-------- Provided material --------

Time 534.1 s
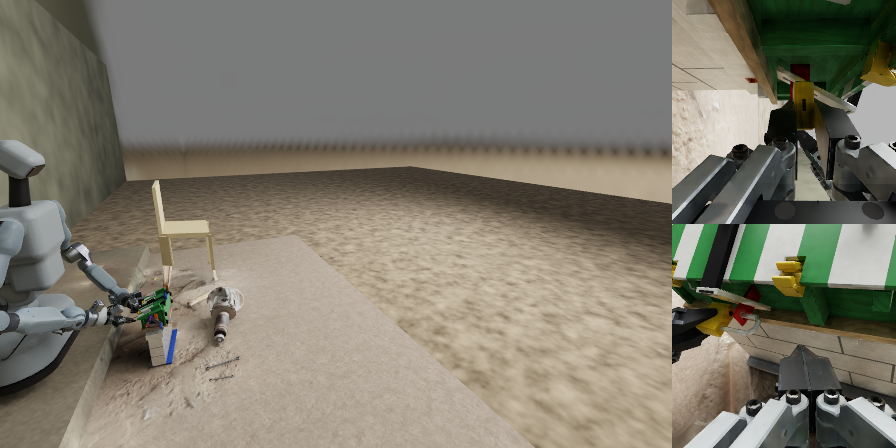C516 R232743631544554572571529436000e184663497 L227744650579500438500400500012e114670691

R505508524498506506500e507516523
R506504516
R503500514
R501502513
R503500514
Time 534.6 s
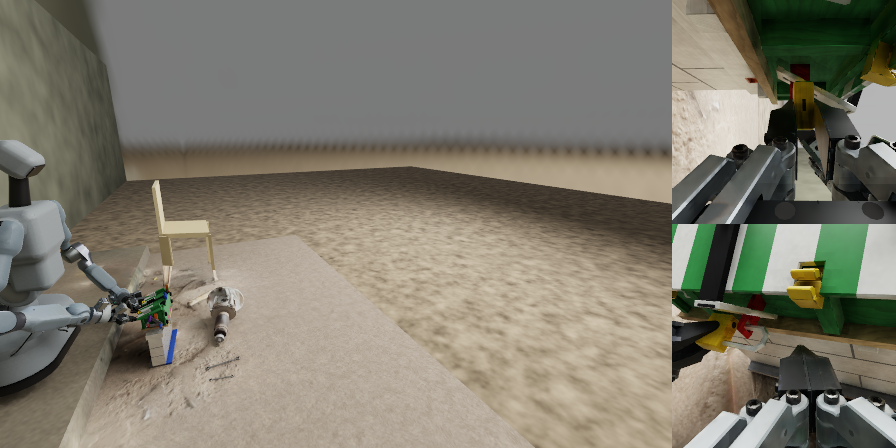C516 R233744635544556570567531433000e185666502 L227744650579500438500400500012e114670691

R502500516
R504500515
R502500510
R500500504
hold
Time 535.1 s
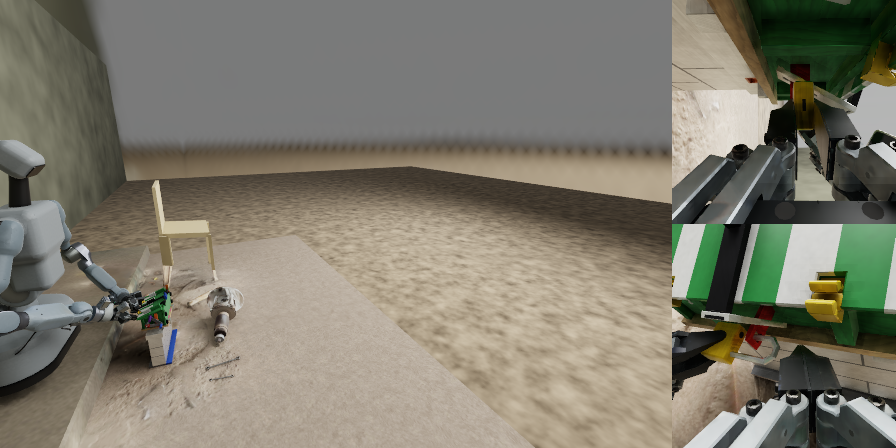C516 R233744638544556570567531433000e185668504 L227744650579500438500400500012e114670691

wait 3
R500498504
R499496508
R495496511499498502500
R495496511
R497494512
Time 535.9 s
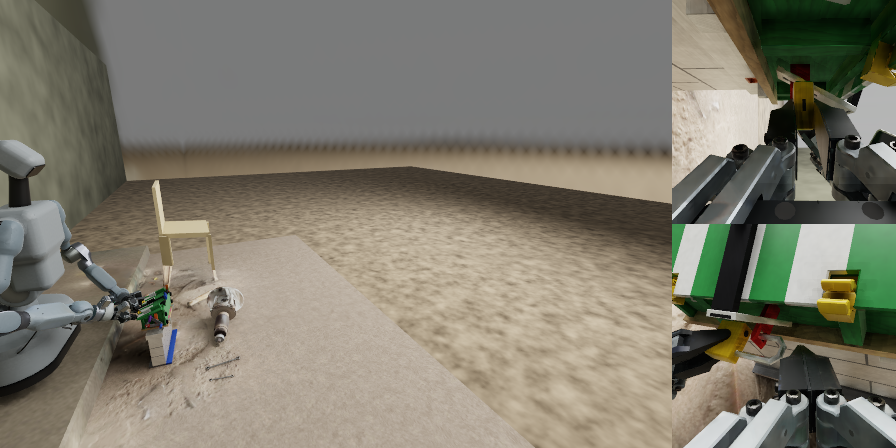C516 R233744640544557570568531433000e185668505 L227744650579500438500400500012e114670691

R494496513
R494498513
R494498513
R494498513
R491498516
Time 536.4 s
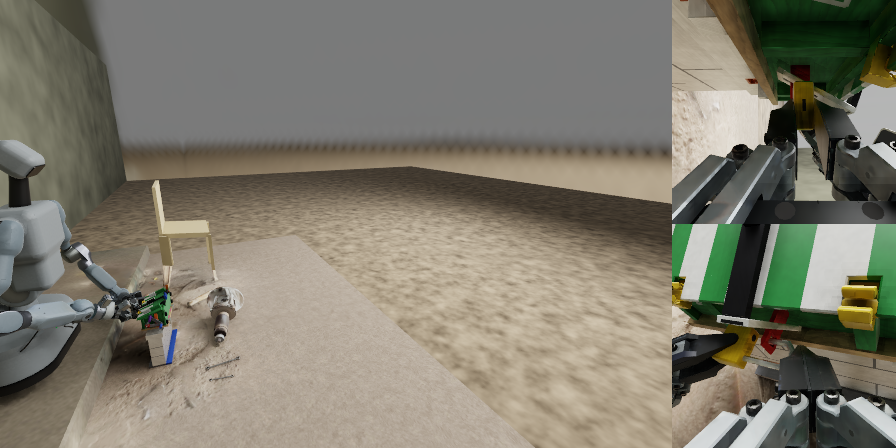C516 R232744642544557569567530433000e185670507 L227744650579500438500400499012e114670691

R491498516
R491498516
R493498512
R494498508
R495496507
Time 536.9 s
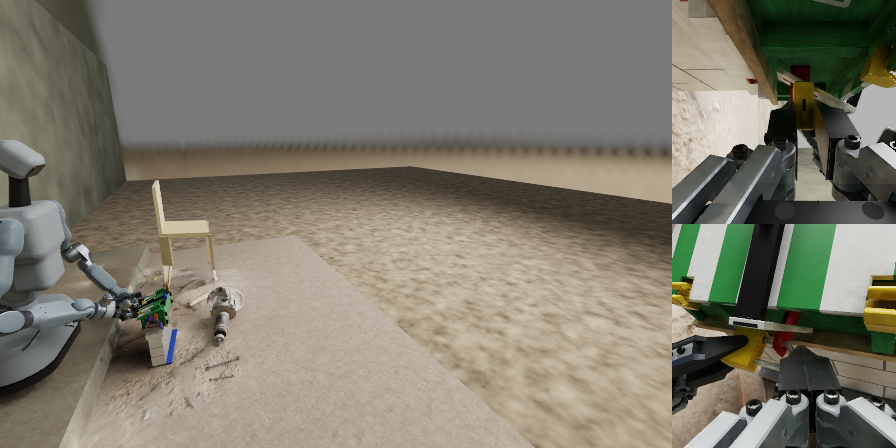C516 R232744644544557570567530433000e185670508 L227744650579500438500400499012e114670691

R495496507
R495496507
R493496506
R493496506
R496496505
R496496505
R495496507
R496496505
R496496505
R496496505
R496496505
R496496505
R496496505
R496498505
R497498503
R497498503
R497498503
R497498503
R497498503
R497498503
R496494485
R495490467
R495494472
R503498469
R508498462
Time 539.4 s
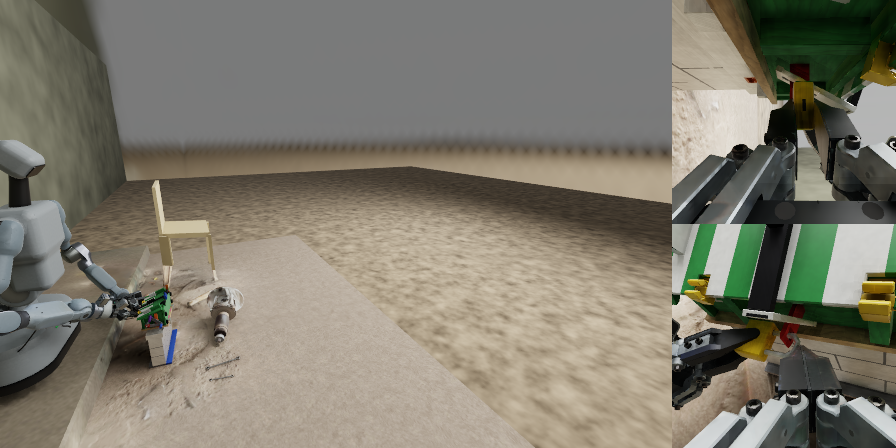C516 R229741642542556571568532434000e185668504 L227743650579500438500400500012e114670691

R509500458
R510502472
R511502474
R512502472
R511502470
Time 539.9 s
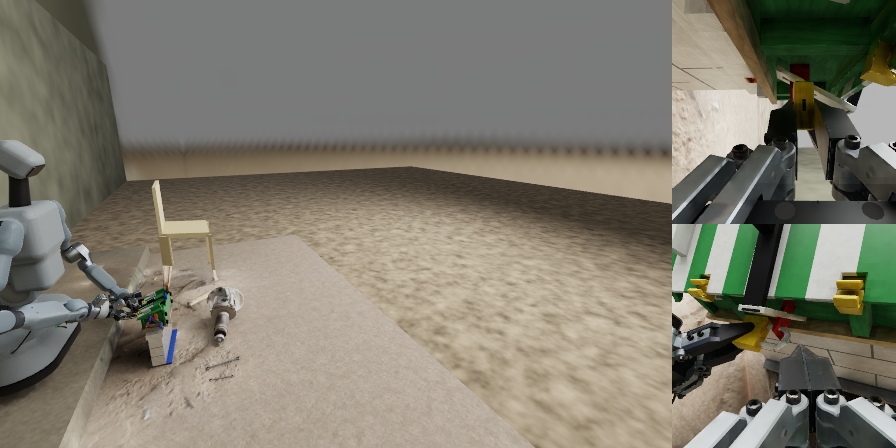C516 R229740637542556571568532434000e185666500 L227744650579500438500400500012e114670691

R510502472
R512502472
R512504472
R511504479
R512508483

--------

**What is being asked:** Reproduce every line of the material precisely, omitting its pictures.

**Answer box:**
Time 534.1 s
C516 R232743631544554572571529436000e184663497 L227744650579500438500400500012e114670691

R505508524498506506500e507516523
R506504516
R503500514
R501502513
R503500514
Time 534.6 s
C516 R233744635544556570567531433000e185666502 L227744650579500438500400500012e114670691

R502500516
R504500515
R502500510
R500500504
hold
Time 535.1 s
C516 R233744638544556570567531433000e185668504 L227744650579500438500400500012e114670691

wait 3
R500498504
R499496508
R495496511499498502500
R495496511
R497494512
Time 535.9 s
C516 R233744640544557570568531433000e185668505 L227744650579500438500400500012e114670691

R494496513
R494498513
R494498513
R494498513
R491498516
Time 536.4 s
C516 R232744642544557569567530433000e185670507 L227744650579500438500400499012e114670691

R491498516
R491498516
R493498512
R494498508
R495496507
Time 536.9 s
C516 R232744644544557570567530433000e185670508 L227744650579500438500400499012e114670691

R495496507
R495496507
R493496506
R493496506
R496496505
R496496505
R495496507
R496496505
R496496505
R496496505
R496496505
R496496505
R496496505
R496498505
R497498503
R497498503
R497498503
R497498503
R497498503
R497498503
R496494485
R495490467
R495494472
R503498469
R508498462
Time 539.4 s
C516 R229741642542556571568532434000e185668504 L227743650579500438500400500012e114670691

R509500458
R510502472
R511502474
R512502472
R511502470
Time 539.9 s
C516 R229740637542556571568532434000e185666500 L227744650579500438500400500012e114670691

R510502472
R512502472
R512504472
R511504479
R512508483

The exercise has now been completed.